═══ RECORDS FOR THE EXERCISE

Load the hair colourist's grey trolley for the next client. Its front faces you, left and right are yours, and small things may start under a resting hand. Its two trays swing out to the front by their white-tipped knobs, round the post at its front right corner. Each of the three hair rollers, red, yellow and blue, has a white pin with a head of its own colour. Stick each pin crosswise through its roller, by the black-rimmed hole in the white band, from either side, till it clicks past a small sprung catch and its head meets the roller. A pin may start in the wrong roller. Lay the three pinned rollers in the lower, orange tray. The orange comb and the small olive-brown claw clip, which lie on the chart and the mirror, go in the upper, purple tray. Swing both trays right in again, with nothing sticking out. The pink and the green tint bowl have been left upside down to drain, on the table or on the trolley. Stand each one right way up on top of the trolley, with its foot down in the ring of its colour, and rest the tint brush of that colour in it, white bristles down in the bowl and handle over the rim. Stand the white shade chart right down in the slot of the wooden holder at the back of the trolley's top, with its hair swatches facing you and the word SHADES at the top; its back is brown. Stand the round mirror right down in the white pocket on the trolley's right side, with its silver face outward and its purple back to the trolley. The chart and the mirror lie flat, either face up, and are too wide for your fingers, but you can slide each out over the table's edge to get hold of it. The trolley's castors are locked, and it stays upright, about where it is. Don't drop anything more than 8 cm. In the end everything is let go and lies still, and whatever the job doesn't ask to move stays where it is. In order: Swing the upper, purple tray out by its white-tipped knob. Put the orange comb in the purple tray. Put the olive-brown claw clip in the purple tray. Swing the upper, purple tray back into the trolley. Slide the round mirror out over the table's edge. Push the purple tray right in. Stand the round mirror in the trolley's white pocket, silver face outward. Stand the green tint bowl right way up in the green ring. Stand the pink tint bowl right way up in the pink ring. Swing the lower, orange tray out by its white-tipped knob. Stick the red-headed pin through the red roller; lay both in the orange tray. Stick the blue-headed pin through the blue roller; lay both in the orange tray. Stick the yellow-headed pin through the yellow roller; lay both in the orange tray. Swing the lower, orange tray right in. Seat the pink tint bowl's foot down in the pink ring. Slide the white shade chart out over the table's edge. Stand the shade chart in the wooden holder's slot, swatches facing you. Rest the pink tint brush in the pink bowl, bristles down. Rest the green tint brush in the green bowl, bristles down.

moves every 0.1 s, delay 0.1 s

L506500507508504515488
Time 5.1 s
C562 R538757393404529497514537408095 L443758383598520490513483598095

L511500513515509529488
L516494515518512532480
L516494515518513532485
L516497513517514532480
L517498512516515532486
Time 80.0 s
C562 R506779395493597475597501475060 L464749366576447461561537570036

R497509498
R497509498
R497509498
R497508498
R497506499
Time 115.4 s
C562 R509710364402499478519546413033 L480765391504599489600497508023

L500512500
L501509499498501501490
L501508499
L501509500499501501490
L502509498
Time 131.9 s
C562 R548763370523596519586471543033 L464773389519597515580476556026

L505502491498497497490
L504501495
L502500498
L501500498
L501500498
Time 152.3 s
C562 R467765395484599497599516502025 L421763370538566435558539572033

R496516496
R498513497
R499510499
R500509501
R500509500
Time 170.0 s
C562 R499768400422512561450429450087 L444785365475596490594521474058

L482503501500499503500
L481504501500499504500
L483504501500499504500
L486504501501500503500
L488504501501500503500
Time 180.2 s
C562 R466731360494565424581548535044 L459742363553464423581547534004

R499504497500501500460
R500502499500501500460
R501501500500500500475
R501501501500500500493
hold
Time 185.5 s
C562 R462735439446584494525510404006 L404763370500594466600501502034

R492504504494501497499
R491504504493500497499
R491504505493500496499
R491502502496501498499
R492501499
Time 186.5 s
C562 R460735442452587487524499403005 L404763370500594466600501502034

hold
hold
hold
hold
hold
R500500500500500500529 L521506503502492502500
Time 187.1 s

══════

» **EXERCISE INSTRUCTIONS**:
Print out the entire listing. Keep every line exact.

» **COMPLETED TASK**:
Load the hair colourist's grey trolley for the next client. Its front faces you, left and right are yours, and small things may start under a resting hand. Its two trays swing out to the front by their white-tipped knobs, round the post at its front right corner. Each of the three hair rollers, red, yellow and blue, has a white pin with a head of its own colour. Stick each pin crosswise through its roller, by the black-rimmed hole in the white band, from either side, till it clicks past a small sprung catch and its head meets the roller. A pin may start in the wrong roller. Lay the three pinned rollers in the lower, orange tray. The orange comb and the small olive-brown claw clip, which lie on the chart and the mirror, go in the upper, purple tray. Swing both trays right in again, with nothing sticking out. The pink and the green tint bowl have been left upside down to drain, on the table or on the trolley. Stand each one right way up on top of the trolley, with its foot down in the ring of its colour, and rest the tint brush of that colour in it, white bristles down in the bowl and handle over the rim. Stand the white shade chart right down in the slot of the wooden holder at the back of the trolley's top, with its hair swatches facing you and the word SHADES at the top; its back is brown. Stand the round mirror right down in the white pocket on the trolley's right side, with its silver face outward and its purple back to the trolley. The chart and the mirror lie flat, either face up, and are too wide for your fingers, but you can slide each out over the table's edge to get hold of it. The trolley's castors are locked, and it stays upright, about where it is. Don't drop anything more than 8 cm. In the end everything is let go and lies still, and whatever the job doesn't ask to move stays where it is. In order: Swing the upper, purple tray out by its white-tipped knob. Put the orange comb in the purple tray. Put the olive-brown claw clip in the purple tray. Swing the upper, purple tray back into the trolley. Slide the round mirror out over the table's edge. Push the purple tray right in. Stand the round mirror in the trolley's white pocket, silver face outward. Stand the green tint bowl right way up in the green ring. Stand the pink tint bowl right way up in the pink ring. Swing the lower, orange tray out by its white-tipped knob. Stick the red-headed pin through the red roller; lay both in the orange tray. Stick the blue-headed pin through the blue roller; lay both in the orange tray. Stick the yellow-headed pin through the yellow roller; lay both in the orange tray. Swing the lower, orange tray right in. Seat the pink tint bowl's foot down in the pink ring. Slide the white shade chart out over the table's edge. Stand the shade chart in the wooden holder's slot, swatches facing you. Rest the pink tint brush in the pink bowl, bristles down. Rest the green tint brush in the green bowl, bristles down.

moves every 0.1 s, delay 0.1 s

L506500507508504515488
Time 5.1 s
C562 R538757393404529497514537408095 L443758383598520490513483598095

L511500513515509529488
L516494515518512532480
L516494515518513532485
L516497513517514532480
L517498512516515532486
Time 80.0 s
C562 R506779395493597475597501475060 L464749366576447461561537570036

R497509498
R497509498
R497509498
R497508498
R497506499
Time 115.4 s
C562 R509710364402499478519546413033 L480765391504599489600497508023

L500512500
L501509499498501501490
L501508499
L501509500499501501490
L502509498
Time 131.9 s
C562 R548763370523596519586471543033 L464773389519597515580476556026

L505502491498497497490
L504501495
L502500498
L501500498
L501500498
Time 152.3 s
C562 R467765395484599497599516502025 L421763370538566435558539572033

R496516496
R498513497
R499510499
R500509501
R500509500
Time 170.0 s
C562 R499768400422512561450429450087 L444785365475596490594521474058

L482503501500499503500
L481504501500499504500
L483504501500499504500
L486504501501500503500
L488504501501500503500
Time 180.2 s
C562 R466731360494565424581548535044 L459742363553464423581547534004

R499504497500501500460
R500502499500501500460
R501501500500500500475
R501501501500500500493
hold
Time 185.5 s
C562 R462735439446584494525510404006 L404763370500594466600501502034

R492504504494501497499
R491504504493500497499
R491504505493500496499
R491502502496501498499
R492501499
Time 186.5 s
C562 R460735442452587487524499403005 L404763370500594466600501502034

hold
hold
hold
hold
hold
R500500500500500500529 L521506503502492502500
Time 187.1 s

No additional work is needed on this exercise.